Translated by L. Emmerling and Anita Goetthans.
Again, published in coordination with the exhibition Giraffe–Bottle-Gun in Venice.
182 pp, coloured illustrations of her paintings, English /German texts
Kerber hardcover 2009
These two books are quite different. One is specifically about last year’s Judy Millar Venice Biennale exhibition inside the domed apse of Chiesa La Maddalena, the other about Millar’s practice in general as it led up to that show. If we use them to think about Giraffe-Bottle-Gun (I never got there so I’m really curious about this installation) then the Gross essay is the most useful, after that the chattier Byrt, and then the contextually informative Paton /Millar contribution.

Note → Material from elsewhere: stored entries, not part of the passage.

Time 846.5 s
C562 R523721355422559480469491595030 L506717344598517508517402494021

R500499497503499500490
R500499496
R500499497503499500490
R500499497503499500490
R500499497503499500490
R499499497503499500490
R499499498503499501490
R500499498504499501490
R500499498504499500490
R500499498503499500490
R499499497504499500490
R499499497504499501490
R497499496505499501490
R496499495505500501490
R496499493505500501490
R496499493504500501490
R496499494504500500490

So, looking at the smaller book: Jennifer Gross is a contemporary art curator at Yale who obviously wrote her essay after seeing the installation when it was up, unlike the New Zealand–based writers in the thicker hardback. Alongside the included on-site photos she gives a clear sense of Millar’s aims behind her project, though in my opinion her discussion of Italian artists like Michelangelo and de Chirico is of little benefit.
Overall Gross’ essay is good because she zeros in on how Millar’s installation confronts the religious architecture and subverts the space – physically and politically. This Millar achieves in a number of ways: Firstly by obstructing the centre of the church with a large tilted, wide cylinder that restricts viewer movement to clinging to the outer curved walls. Secondly by referencing a shattered (modernist) picture plane with towering stretchers that are Giraffe-Bottle-Gun shaped like shards of smashed window glass. Thirdly to have amongst the many associations (Gross’ prose describing them is quite ‘purple’) created by the wiped off - but photographically enlarged – paint, the licking flames of Hell. They disturb inside a church. Fourthly, by creating a knowing and self conscious exhibition in a church for an art biennale which will attract thousands of ‘art believers’, a work that is not ironical or anti-art.

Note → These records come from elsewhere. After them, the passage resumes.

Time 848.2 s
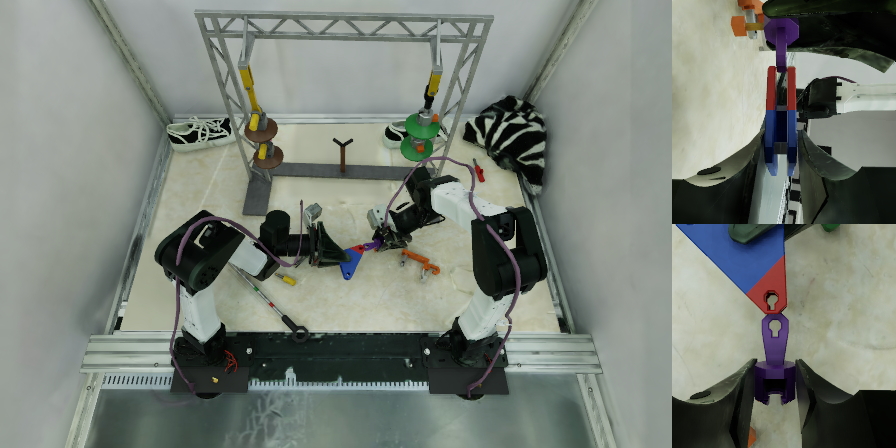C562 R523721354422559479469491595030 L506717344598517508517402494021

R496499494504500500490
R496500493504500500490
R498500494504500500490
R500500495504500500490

Personally I think Magritte is a central figure in understanding Millar’s large, leaning, oddly shaped stretchers. His Door to Freedom with its broken fragments is an obvious connection – albeit perhaps coincidental. Fascinatingly, in Anthony Byrt’s discussion of Velázquez’s Las Meninas in relation to Millar, he alludes to This is Not a Pipe, another Magritte painting that Foucault once wrote a small book about. Byrt discusses in his essay the famous rendered back of a painting (‘it isn’t a painting, it’s a painting of a painting’s back’) the front of which Velázquez’s figures are admiring, elaborating on the spatial tunnelling and blistering out that Velázquez is expert at – and comparing it eventually with Millar’s markmaking and the effect her painted ‘props’ will have on the La Maddalena space sculpturally – comparable with the illusionistic feats of Tintoretto, Tiepolo and Veronese.
The conversations between Paton and Millar about her visits to Venice and Turin are particularly interesting, especially in relation to the densely ornate architecture of the Scuola Grande di San Rocco in Venice which is crammed full of works by Tintoretto, whose technical wizardry and manipulation of illusory space made him the George Lucas of his day. His paintings helped make her aware of the possibility of physical intervention with architecture.
The history of Millar’s ‘shard’, or ‘Giraffe’ shape is also intriguing, coming from a spatial experiment where in an earlier possible venue last year, she cut into some painted canvases, slotted them into a row of windows and projected them out into the room. She liked the shape she discovered.
Leonhard Emmerling’s text has an interpretative conclusion totally at odds with the other writers. His five part essay is revolves around the distinction between the two Renaissance taxonomies of form, imitatio and inventio, using them to examine possibilities of the autonomy of an artwork (its relationship to the world and society) as elucidated by Frankfurt School philosophers like Adorno. It looks at how the images of Millar’s installation are constructed and how they are located within those questions.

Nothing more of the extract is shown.